Затопали сапоги, это Зинчук кинулся бежать на свидание. А Глеб перевернул их легкое суденышко и принялся камнем стачивать ржавчину с металлических проушин для весел. В тайнике Маришкиного деда нашлось и вязкое масло в пузырьке, поэтому разведчик и не заметил, как в хлопотах пролетело время. Солнце согревало его ласково, руки, соскучившись по мирной работе, скользили по деревянным бокам лодки. Разведчик трудился над посудиной как заправский рыбак: ошкуривал ее, счищал наросшую грязь, прилаживал веревку с камнем вместо якоря. А потом снова застучали сапоги Зинчука.
Сияющий радостной улыбкой, он сообщил новость:
— Согласилась! Валентина согласна! Как вернусь, сразу заявления подадим, пока ее не отправили на фронт.
— Поздравляю, — искренне обрадовался за товарища Шубин.
Во время обеда, пока они хлебали густую похлебку из котелка, Павел пересказывал свой разговор с невестой, как тепло его и ее поздравили Валины подруги из стрелковой роты. Они болтали о приятных мелочах, наслаждаясь последними мгновениями спокойной мирной жизни.

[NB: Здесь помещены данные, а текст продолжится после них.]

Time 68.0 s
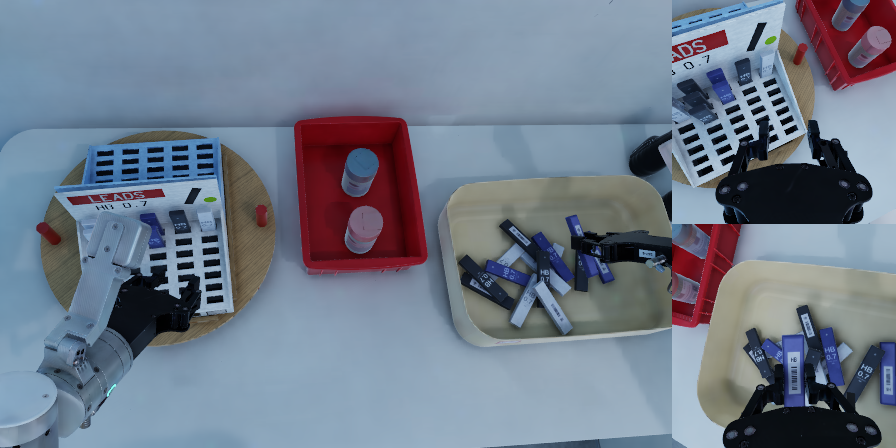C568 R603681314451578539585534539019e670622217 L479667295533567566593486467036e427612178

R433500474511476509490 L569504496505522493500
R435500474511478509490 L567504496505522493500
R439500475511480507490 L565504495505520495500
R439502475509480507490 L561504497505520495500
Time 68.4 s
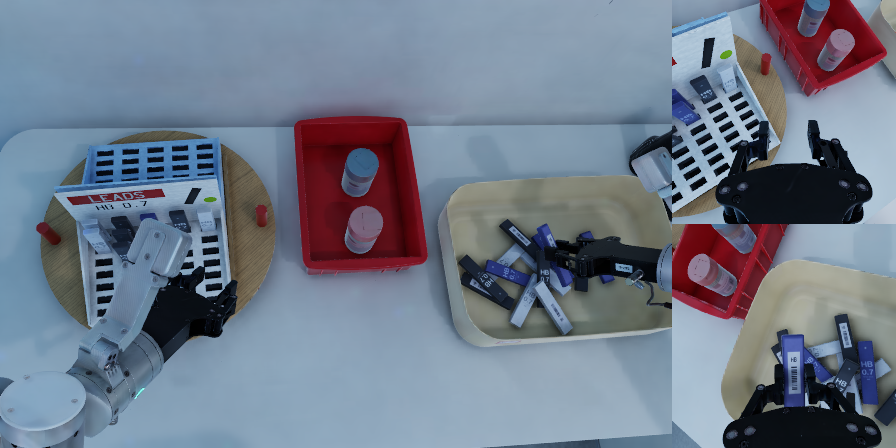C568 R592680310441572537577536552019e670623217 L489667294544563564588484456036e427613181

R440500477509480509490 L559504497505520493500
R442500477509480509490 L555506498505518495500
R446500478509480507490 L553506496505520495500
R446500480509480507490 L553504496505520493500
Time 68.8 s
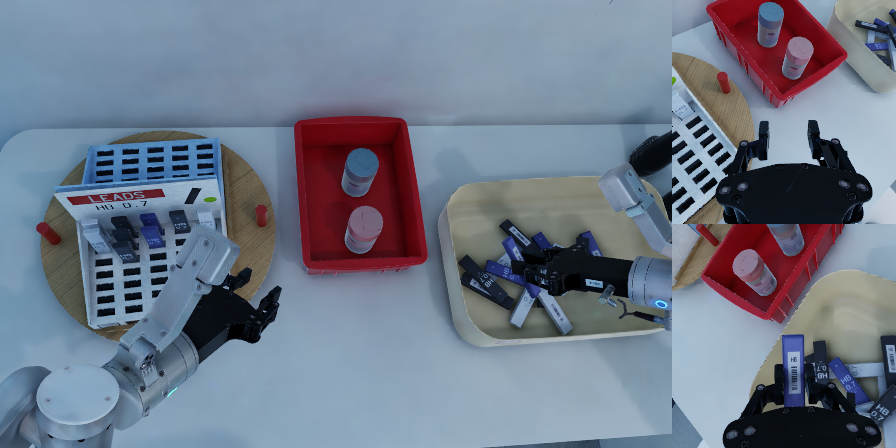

Шубин взглянул на часы — пора собираться в путь. Природа словно почувствовала что-то: солнце исчезло за серыми тучами, посыпалась снежная крупа, деревья принялись раскачиваться под порывами ветра с надсадным тоскливым скрипом. Но Шубин утешил погрустневшего парня:
— Так только лучше, Павел. В непогоду ни животное, ни человек нос не высунет, а разведке это только в помощь.
Они принялись за работу — уложили два вещмешка на дно лодки, туда же легли весла. Это все, что понадобится во время операции. Карту, планшет, личные вещи разведчики оставили в тайнике деда Маришки. Схему прохода по местности они оба выучили наизусть, а лишние вещи в карманах или за пазухой только помешают взбираться по скалам. Лодочку взгромоздили на тележку, Шубин придерживал ее за борт, чтобы не потеряла равновесие. Павел впрягся в веревочный повод и потащил груз по лесной тропинке, напарник подталкивал телегу сзади. За полчаса они прошли реденький лесок по самому краю, между деревьями уже волновалось, вздымалось серыми волнами море.

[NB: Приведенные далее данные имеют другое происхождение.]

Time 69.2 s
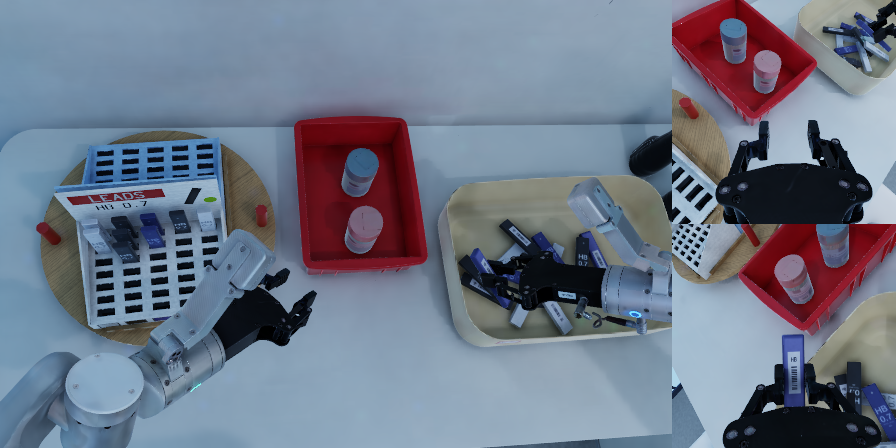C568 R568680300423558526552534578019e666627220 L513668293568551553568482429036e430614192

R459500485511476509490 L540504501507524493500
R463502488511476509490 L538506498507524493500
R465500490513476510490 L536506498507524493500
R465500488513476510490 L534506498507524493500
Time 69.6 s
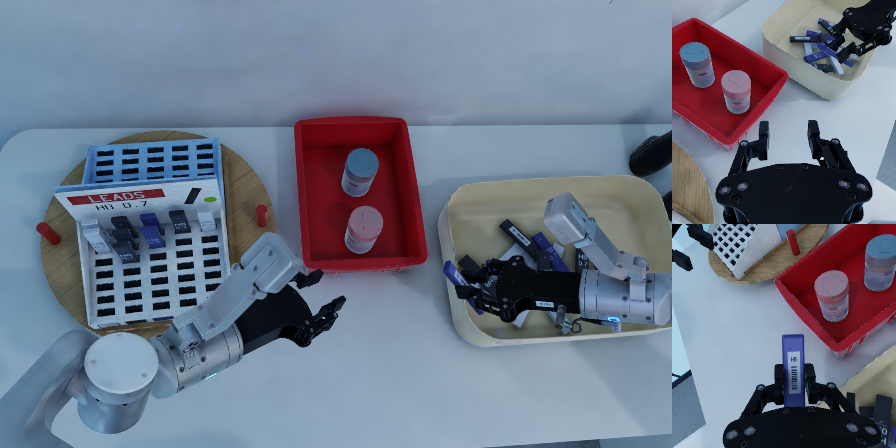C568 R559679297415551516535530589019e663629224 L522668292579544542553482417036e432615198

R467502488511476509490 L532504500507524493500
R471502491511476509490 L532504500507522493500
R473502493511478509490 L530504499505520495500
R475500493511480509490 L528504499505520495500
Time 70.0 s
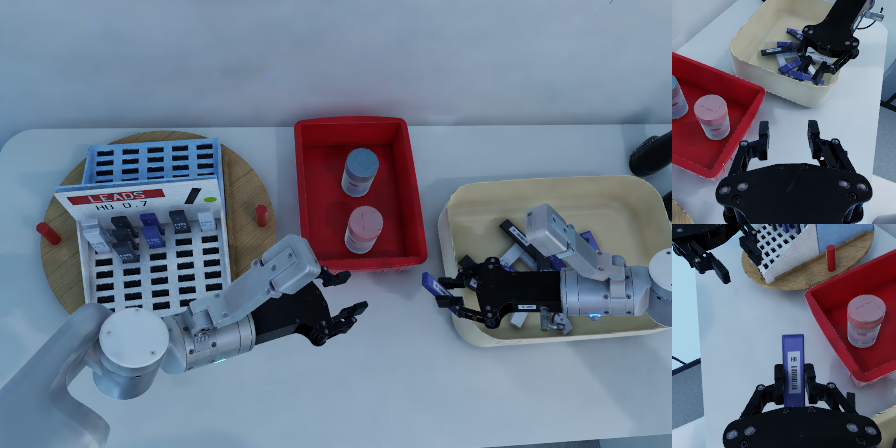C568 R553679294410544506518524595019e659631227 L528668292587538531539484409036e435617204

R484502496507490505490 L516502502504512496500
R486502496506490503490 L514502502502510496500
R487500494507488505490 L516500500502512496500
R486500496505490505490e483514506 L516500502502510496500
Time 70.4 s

Прибой встретил их шуршанием и громкими хлопками воды о каменистый берег. Они сняли лодку с тележки, вошли в воду — сначала по щиколотку, потом все глубже и глубже, пока волны не подхватили суденышко. Глеб забрался внутрь, воткнул весла в уключины и принялся загребать, чтобы остановить бешеную качку. Пашка неловко, только со второй попытки смог взобраться на скачущий борт. Он уселся на место гребца, начал перебирать веслами по указанию командира. Ветер со всей силы трепал его волосы, рвал воротник гимнастерки, обжигал лицо — это плавание в открытом море на высоких волнах совсем не походило на спокойную рыбалку с отцом.